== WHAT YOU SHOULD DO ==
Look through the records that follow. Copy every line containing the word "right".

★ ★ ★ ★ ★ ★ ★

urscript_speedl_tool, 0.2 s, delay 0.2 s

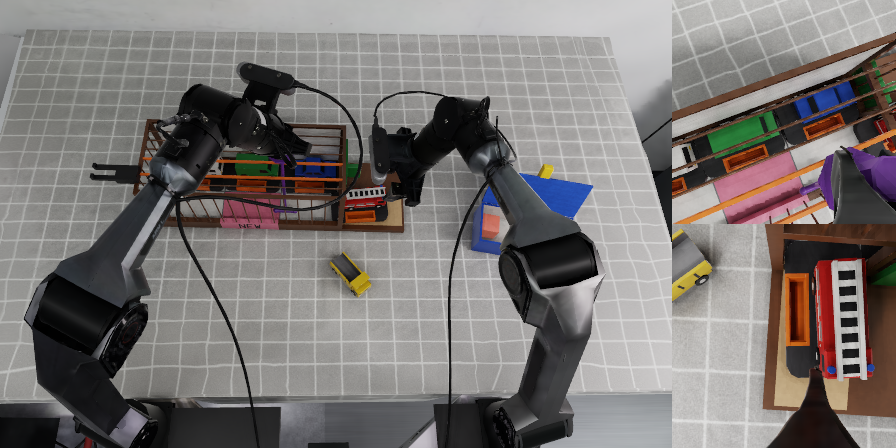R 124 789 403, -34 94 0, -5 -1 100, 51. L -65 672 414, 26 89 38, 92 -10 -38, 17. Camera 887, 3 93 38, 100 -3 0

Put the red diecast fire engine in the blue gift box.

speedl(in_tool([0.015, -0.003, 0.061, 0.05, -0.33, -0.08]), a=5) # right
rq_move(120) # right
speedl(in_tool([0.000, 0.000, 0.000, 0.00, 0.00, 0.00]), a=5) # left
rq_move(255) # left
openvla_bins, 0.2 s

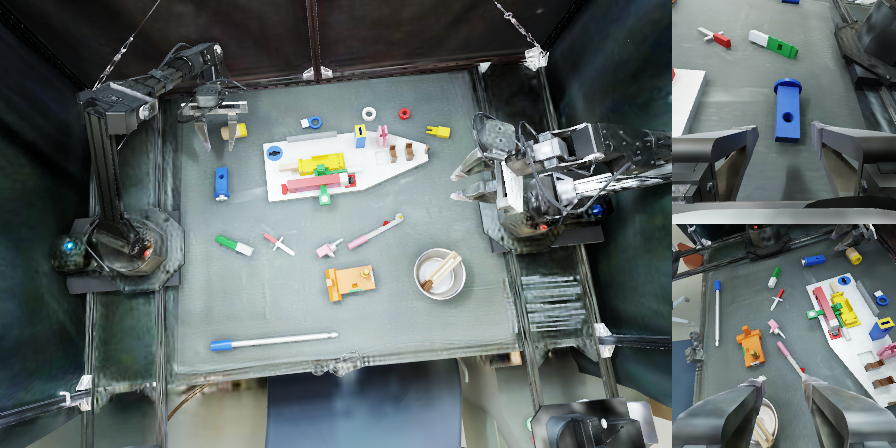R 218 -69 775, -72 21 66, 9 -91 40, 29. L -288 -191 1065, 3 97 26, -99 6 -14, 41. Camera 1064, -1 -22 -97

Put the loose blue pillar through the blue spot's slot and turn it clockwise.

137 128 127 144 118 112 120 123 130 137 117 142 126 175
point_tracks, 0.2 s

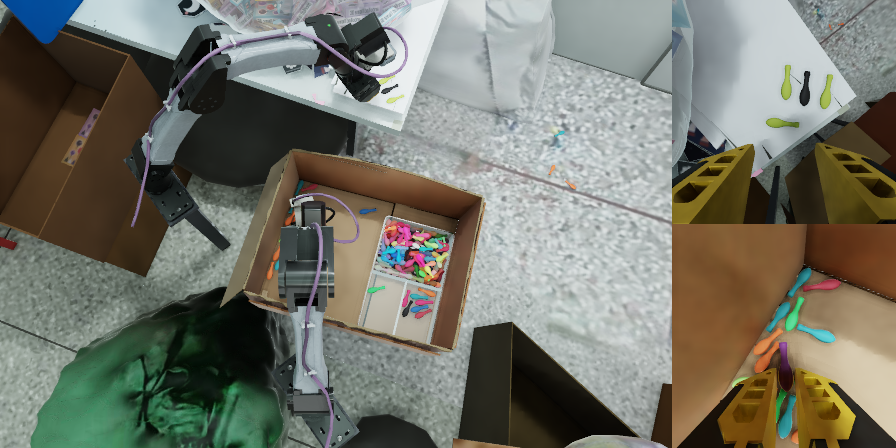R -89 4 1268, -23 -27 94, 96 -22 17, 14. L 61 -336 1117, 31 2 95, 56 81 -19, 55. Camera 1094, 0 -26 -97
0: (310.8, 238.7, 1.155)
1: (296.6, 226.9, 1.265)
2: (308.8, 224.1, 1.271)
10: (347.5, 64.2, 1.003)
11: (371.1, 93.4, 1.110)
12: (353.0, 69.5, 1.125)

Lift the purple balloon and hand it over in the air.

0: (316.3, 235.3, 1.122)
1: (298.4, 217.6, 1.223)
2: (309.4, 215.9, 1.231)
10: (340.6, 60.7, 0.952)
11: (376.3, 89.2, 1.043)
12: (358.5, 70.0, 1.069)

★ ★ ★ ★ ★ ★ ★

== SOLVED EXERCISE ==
speedl(in_tool([0.015, -0.003, 0.061, 0.05, -0.33, -0.08]), a=5) # right
rq_move(120) # right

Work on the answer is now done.